The price ofIt rose on Wednesday and hit a local high of over $ 9,400 on some exchanges. The price movement is one of the biggest one-day appreciation of the dollar on Bitcoin.
There were a total of 14 days in which the price of Bitcoin rose by more than $ 1,000 in just 24 hours. However, a look at history shows that such movements may not be as encouraging as one might think.
BTC at races: The historical price uses Bitcoin’s halving month
Bitcoin is no stranger to volatility. In its 11-year history, the leading cryptocurrency has seen many price fluctuations both up and down, making all movements except the most extreme on Wall Street appear tame.
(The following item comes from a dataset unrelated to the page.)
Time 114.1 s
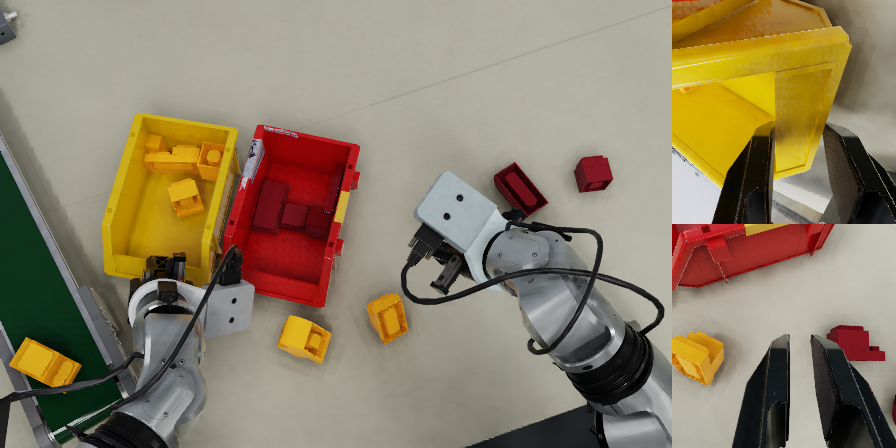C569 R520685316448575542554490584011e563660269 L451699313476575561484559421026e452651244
Wednesday was one of those days. At around 8:00 GMT, BTC was trading near USD 7,900. Just 24 hours later, he set a local ceiling of over $ 9,400. As BeInCrypto reported, volatility typically coincided with the decline in services from a major cryptocurrency exchange, much to the detriment of traders.
In the month of Bitcoin’s third halving, these price movements seem bullish at first glance. However, history suggests that Bitcoin’s most violent ups and downs are more likely to precede losses.
What goes up …
How Timothy Peterson, CFA of Cane Island Alternative Advisors, found via Twitter, there were only 13 other cases where the price of BTC rose more than $ 1,000 in a single 24-hour session. On average, there were significant losses in the weeks and months that followed.
A chart published alongside Peterson’s tweet shows the average returns for a week, a month, and three months after the four-digit increase in Bitcoin in a single day. The seven days, 30 days and 90 days after one of these windfall days show losses of 5, 21 and 38 percent.
The month that Bitcoin’s biggest historic price hike took place in December 2017 saw spectacular gains of over $ 1,000 for several days. The peak near $ 20,000 would trigger a downtrend year-round that would bring some of the biggest losses in a single day. Although the price development in a week did not necessarily show losses on some of these earlier occasions, it was the longer terms.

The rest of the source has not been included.